National Association for the Practice of Anthropology
AnthroCurrents – October 31, 2014
A biweekly look at recent stories on anthropology and practicing anthropologists in the popular media
- Medical anthropologist Dana Walrath did a Tedx talk on her experience using comics and stories to help her communicate with her mother, who suffers from Alzheimer’s Disease.
- Ebola is still hogging the headlines and dominates even anthropology news. Slate reported on Paul Farmer’s claim that the Ebola mortality rate (currently between 50 and 90%) should be much, much lower.

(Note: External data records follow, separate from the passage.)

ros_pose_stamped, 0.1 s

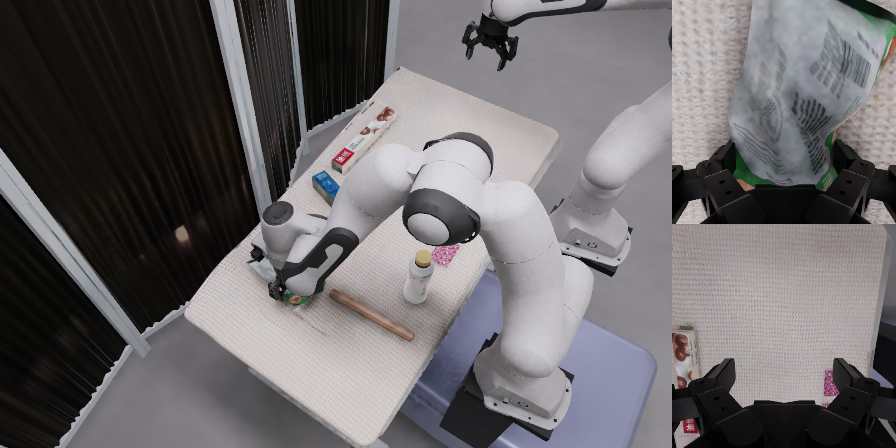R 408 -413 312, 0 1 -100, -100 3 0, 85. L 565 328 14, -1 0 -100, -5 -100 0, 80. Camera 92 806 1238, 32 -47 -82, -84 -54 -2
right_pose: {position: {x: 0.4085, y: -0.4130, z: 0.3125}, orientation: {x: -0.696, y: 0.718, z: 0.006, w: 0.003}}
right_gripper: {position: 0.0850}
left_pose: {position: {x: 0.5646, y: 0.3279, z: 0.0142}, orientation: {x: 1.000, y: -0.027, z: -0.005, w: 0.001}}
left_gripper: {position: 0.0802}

- Iowa Now writes about the new director of Iowa’s Center for Agricultural Safety and Health—anthropologist Brandi Janssen. In Iowa, agricultural workers experience more deaths and injuries than workers in any other sector.

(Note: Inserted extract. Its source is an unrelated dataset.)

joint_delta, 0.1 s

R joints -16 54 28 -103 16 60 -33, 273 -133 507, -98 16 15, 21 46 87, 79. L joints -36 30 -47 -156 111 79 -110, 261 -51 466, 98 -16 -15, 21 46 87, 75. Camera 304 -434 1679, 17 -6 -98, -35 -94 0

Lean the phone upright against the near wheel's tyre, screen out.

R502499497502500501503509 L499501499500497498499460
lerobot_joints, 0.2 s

- Several mainstream newspapers reviewed Bitter Honey, a documentary about polygamy in Bali by anthropologist Robert Lemelson.
- Making my awkward transition from college to my first office job, I once hugged a superior instead of shaking his hand. According to this article in the Chicago Tribune, it would not be such a source of embarrassment were I to hug my boss’s boss today. Anthropologist Amy Best helps explain what has changed about hugging within office culture since the day I wanted to curl up and die of shame.